AISC 358-22 prequalifies six moment connection types for Special Moment Frames (SMF) and Intermediate Moment Frames (IMF): (1) Reduced Beam Section (RBS) — 'dog-bone' cut in beam flanges per Chapter 5, forces the plastic hinge away from the column face into the reduced section, protecting the welded joint. (2) Bolted Flange Plate (BFP) — plates shop-welded to column, field-bolted to beam flanges; eliminates field welding. (3) Welded Unreinforced Flange (WUF-W) — complete-joint-penetration (CJP) weld beam flange to column, bolted web; requires notch-tough weld metal and removal of backing with reinforcing fillet. (4) Extended End Plate (EEP) — 4-bolt or 8-bolt extended end plate welded to beam in shop, field-bolted to column flange; all-bolted erection, popular for portal frames and industrial buildings. (5) Bolted Stiffened End Plate (BSEP) — EEP with stiffeners between end plate and beam flanges for higher moment capacity in heavy girders. (6) Kaiser Bolted Bracket (KBB) — cast steel bracket bolted to both flanges, used primarily for seismic retrofit. Each connection type has specific design, detailing, and QA/QC requirements in AISC 358. Prequalification means the connection has been tested at 0.04 rad story drift (SMF) or 0.02 rad (IMF) and can be designed per the AISC 358 procedure without additional testing.

How is panel zone shear designed in moment connections?
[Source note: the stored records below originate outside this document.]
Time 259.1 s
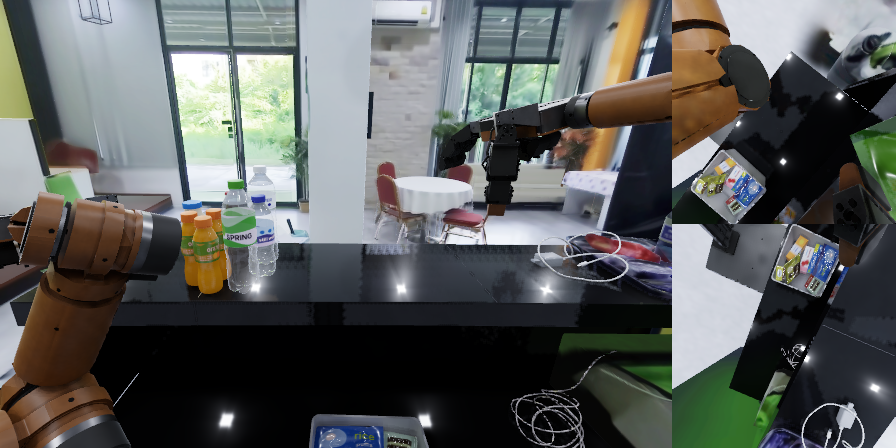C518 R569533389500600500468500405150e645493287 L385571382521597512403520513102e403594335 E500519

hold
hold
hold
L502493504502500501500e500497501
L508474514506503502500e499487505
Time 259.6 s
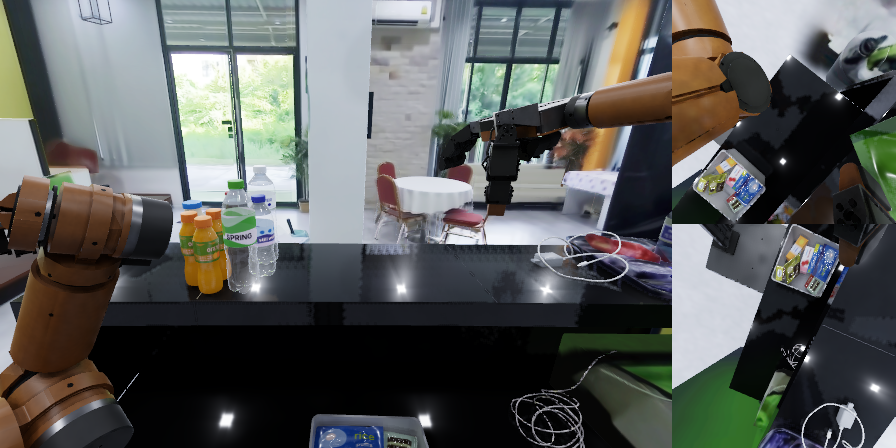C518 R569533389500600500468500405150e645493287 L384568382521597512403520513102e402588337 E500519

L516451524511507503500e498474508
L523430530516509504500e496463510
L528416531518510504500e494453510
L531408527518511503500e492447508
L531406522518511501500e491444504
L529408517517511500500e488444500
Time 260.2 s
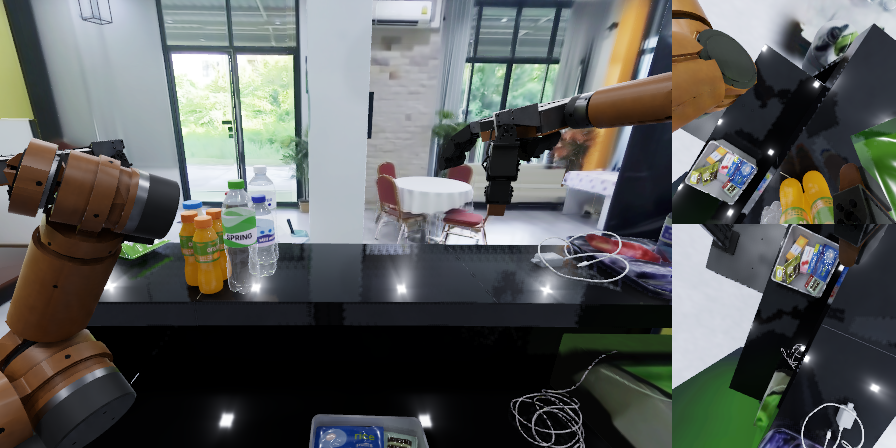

Panel zone shear design per AISC 360-22 Section J10.6 checks the column web panel bounded by the beam flanges at each beam-to-column moment connection intersection. The panel zone resists the horizontal shear from the beam flange forces: Vpz = ΣM/(db − tf) − Vc where ΣM is the sum of beam moments at the column face and Vc is the column shear. The nominal panel zone shear strength: φRn = φ × 0.60 × Fy × dc × tw for Vpz ≤ 0.4Pc (= 0.4 × Fy × Ag column). When Vpz > 0.4Pc, interaction reduces capacity: φRn = φ × 0.60 × Fy × dc × tw × (1.4 − Vpz/Pc). For seismic, AISC 341 requires the panel zone to develop ΣMpr (expected plastic moments) with φ = 1.0. Panel zone shear deformation contributes 15-25% of total frame drift, and controlled panel zone yielding is a valid energy dissipation mechanism in SMF design. Doubler plates (welded to column web) increase panel zone thickness when tw is insufficient. Continuity plates (stiffeners aligned with beam flanges) prevent column flange bending and web crippling when the beam flange force exceeds the column capacity per AISC J10.1-J10.3.

How does the RBS (dog-bone) connection protect moment frames in earthquakes?
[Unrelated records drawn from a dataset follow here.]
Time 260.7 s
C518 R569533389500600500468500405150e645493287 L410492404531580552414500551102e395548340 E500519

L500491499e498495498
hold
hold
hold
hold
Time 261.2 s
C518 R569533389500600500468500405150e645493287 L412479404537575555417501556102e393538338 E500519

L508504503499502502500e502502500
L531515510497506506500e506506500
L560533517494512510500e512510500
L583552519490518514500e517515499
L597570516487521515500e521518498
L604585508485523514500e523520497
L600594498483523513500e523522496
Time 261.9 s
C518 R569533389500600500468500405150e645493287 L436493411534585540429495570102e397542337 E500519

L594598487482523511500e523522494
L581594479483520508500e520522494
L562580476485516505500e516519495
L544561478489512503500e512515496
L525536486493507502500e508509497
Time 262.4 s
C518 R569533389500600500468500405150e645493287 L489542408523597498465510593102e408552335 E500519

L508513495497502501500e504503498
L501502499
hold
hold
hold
The Reduced Beam Section (RBS) per AISC 358-22 Chapter 5 intentionally weakens the beam flanges by cutting a circular radius 'dog-bone' profile at a specified distance from the column face. This shifts the plastic hinge location from the vulnerable beam-to-column welded joint (where Northridge failures initiated) to the reduced section. RBS geometry: a = (0.50 to 0.75) × bf from column face, b = (0.65 to 0.85) × d, c ≤ 0.20 × bf, where a is the distance from column face to start of cut, b is the cut length, and c is the maximum cut depth at the center. The reduced flange width at the cut center = bf − 2c. The plastic section modulus at the RBS: ZRBS = Zx − 2 × c × tf × (d/2 − tf/2). Expected plastic moment at RBS: Mpr = Cpr × Ry × Fy × ZRBS where Cpr accounts for strain hardening and Ry accounts for expected strength. The column face moment: Mf = Mpr + Vu × Sh where Vu = 2Mpr/L' (the beam shear based on expected hinge moments at both ends) and Sh = a + b/2 (distance from column face to RBS center). RBS design reduces the beam moment demand at the column face by 15-25%, protecting the CJP flange weld. The flange cuts must be thermally cut and ground smooth; surface roughness ≤ 500 micro-inches (13 μm). The RBS was the primary post-Northridge innovation adopted by AISC 358 in 2000.

How do you design an extended end plate moment connection?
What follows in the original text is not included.